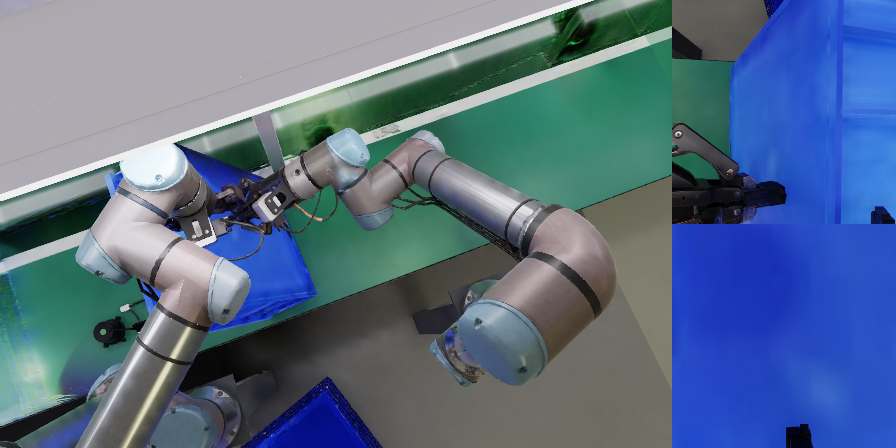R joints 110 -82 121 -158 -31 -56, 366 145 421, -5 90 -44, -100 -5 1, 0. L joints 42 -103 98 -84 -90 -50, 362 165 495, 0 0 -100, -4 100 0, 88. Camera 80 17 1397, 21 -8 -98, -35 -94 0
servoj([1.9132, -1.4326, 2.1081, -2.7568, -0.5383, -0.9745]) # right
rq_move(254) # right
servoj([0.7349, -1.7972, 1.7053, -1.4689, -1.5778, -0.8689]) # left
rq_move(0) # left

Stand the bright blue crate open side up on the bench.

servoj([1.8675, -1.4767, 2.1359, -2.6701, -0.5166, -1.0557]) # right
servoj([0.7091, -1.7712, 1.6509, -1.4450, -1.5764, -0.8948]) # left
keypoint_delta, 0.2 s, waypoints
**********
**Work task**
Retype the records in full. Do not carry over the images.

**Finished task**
R joints 110 -82 121 -158 -31 -56, 366 145 421, -5 90 -44, -100 -5 1, 0. L joints 42 -103 98 -84 -90 -50, 362 165 495, 0 0 -100, -4 100 0, 88. Camera 80 17 1397, 21 -8 -98, -35 -94 0
servoj([1.9132, -1.4326, 2.1081, -2.7568, -0.5383, -0.9745]) # right
rq_move(254) # right
servoj([0.7349, -1.7972, 1.7053, -1.4689, -1.5778, -0.8689]) # left
rq_move(0) # left

Stand the bright blue crate open side up on the bench.

servoj([1.8675, -1.4767, 2.1359, -2.6701, -0.5166, -1.0557]) # right
servoj([0.7091, -1.7712, 1.6509, -1.4450, -1.5764, -0.8948]) # left
keypoint_delta, 0.2 s, waypoints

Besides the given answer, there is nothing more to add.